La présente recherche s’intéresse à la fabrique des solidarités ouvrières, c’est-à-dire aux moyens par lesquels le mouvement ouvrier parvient, dans certaines situations, à mobiliser une partie de la classe pour en soutenir une autre. C’est ce qui donne lieu à l’émergence temporaire de configurations de solidarité, à chaque fois selon un périmètre et des modalités spécifiques. Il est possible d’éclairer ces processus en s’intéressant aux grèves longues et à leurs enjeux de financement.
Or, ces enjeux semblent justement présenter une particularité notable dans le cas de la France : l’évidente rareté des caisses instituées par les organisations syndicales. Celle-ci tend toutefois à être compensée par la diffusion des caisses et collectes éphémères, ainsi que par l’expérimentation de formules hybrides.

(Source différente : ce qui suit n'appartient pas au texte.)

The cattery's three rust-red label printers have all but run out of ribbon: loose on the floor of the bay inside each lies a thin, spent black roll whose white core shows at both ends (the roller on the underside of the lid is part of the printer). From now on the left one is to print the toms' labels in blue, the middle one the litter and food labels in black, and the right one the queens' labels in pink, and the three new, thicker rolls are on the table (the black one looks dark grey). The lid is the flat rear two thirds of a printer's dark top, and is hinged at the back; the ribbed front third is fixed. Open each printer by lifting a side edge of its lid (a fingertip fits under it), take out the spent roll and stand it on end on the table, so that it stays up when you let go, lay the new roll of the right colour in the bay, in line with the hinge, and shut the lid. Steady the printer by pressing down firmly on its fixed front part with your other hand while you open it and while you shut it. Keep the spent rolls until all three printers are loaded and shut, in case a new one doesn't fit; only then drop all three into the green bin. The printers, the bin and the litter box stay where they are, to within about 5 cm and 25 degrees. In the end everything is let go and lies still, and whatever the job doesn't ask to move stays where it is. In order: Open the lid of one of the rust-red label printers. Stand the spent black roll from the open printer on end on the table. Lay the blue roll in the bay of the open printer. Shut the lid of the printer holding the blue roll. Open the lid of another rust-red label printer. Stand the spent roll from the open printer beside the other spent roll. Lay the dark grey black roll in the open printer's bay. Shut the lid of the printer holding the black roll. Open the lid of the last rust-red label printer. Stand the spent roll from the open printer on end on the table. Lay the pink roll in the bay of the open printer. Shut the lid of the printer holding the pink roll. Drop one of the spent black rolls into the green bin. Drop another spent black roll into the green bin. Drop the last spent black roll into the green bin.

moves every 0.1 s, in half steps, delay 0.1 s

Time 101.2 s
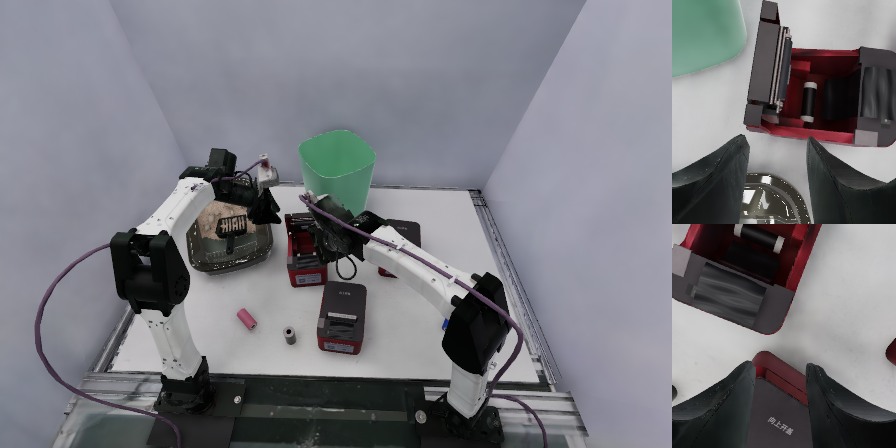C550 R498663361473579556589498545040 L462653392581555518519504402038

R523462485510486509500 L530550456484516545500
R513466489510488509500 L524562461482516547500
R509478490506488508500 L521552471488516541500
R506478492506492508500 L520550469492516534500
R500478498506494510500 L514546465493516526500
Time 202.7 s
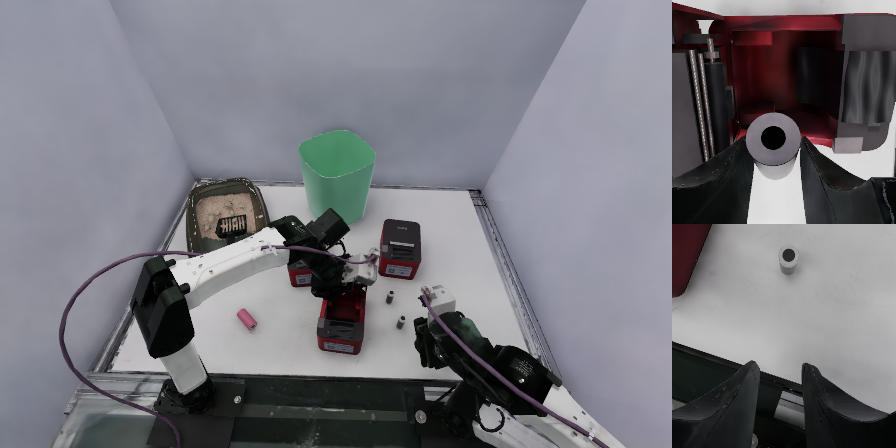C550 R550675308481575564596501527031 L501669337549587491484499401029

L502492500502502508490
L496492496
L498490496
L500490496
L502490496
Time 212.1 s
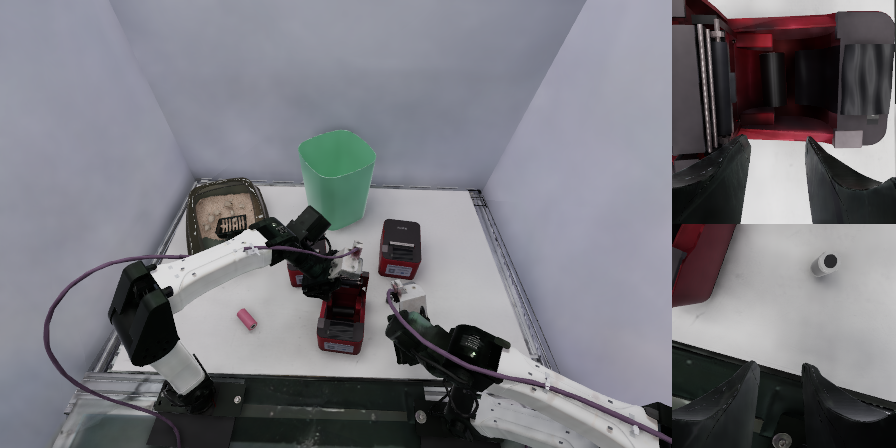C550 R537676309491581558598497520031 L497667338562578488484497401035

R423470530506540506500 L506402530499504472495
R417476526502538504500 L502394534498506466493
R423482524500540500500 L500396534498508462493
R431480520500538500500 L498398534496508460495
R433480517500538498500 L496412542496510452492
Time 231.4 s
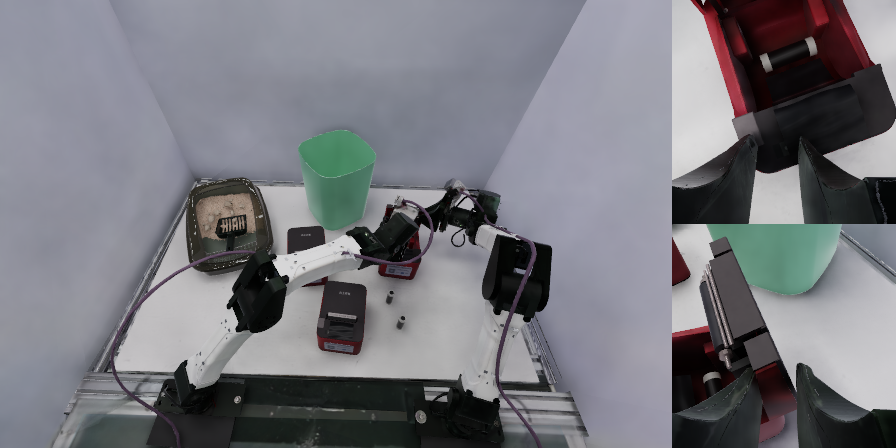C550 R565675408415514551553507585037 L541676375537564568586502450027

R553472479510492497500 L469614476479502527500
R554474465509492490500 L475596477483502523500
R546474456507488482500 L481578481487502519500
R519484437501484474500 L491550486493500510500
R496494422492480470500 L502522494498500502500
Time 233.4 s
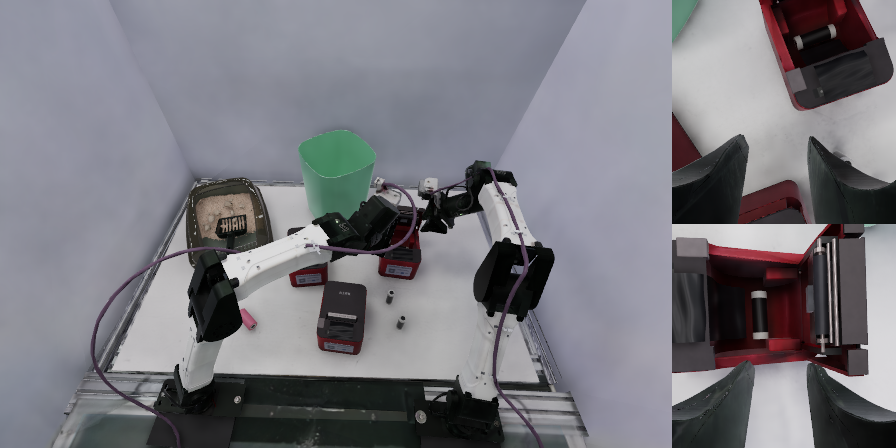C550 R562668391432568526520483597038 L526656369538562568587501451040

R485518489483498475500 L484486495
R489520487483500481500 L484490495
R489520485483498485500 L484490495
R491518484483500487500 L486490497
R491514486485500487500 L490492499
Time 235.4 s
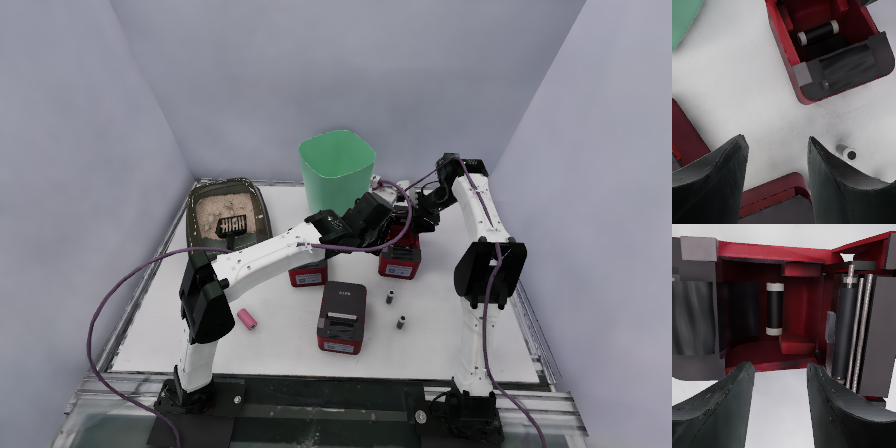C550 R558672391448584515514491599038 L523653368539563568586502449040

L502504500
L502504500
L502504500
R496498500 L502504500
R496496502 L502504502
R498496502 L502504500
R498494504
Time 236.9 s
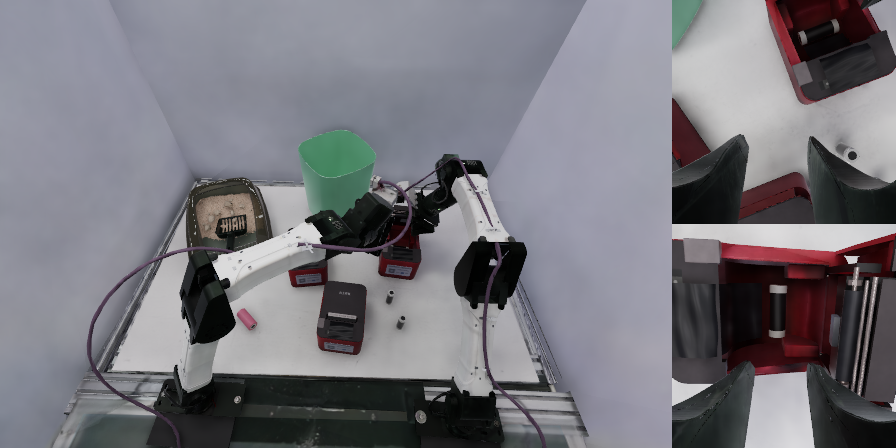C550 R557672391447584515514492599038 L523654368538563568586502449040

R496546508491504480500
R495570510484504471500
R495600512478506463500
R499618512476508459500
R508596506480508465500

Et il s’agit donc de comprendre comment, dans les conditions spécifiques du champ syndical français, une même absence de prise en charge syndicale peut simultanément handicaper la capacité des grèves à durer, mais favoriser la production de solidarités grâce aux flux financiers.
Grâce à la notion de répertoire d’action collective, on peut rapporter ces options stratégiques et tactiques à certains facteurs déterminants : les configurations historiques et syndicales, les pratiques antagonistes du patronat et de l’État, l’articulation entre tradition et innovation militantes. La tension entre diverses modalités de financement des grèves permet d’éclairer plus spécifiquement les dilemmes qui accompagnent inévitablement l’action collective. Enfin, le recours à l’argent et au don peut faire de ceux-ci des vecteurs de solidarité, ce qui soulève toutefois diverses questions relatives à l’interaction entre donateurs et bénéficiaires.
En s’intéressant à la pratique des caisses de grève, la présente recherche porte ainsi sur la construction des solidarités ouvrières en France entre 1830 et 2023 : d’une part, en analysant la spécificité des configurations sociales qui conditionnent ces solidarités ou qui en résultent, et, d’autre part, en explorant les dilemmes stratégiques qu’elles posent aux différents acteurs impliqués (grévistes, organisations syndicales, donateurs, patronat, État). Elle combine pour cela l’exploitation de cinq fonds d’archives (syndicales, patronales, municipales), la réalisation d’entretiens semi-directifs (n = 60), l’observation ethnographique de plusieurs grèves en cours, et l’analyse statistique d’un questionnaire rempli par 10 000 donateurs.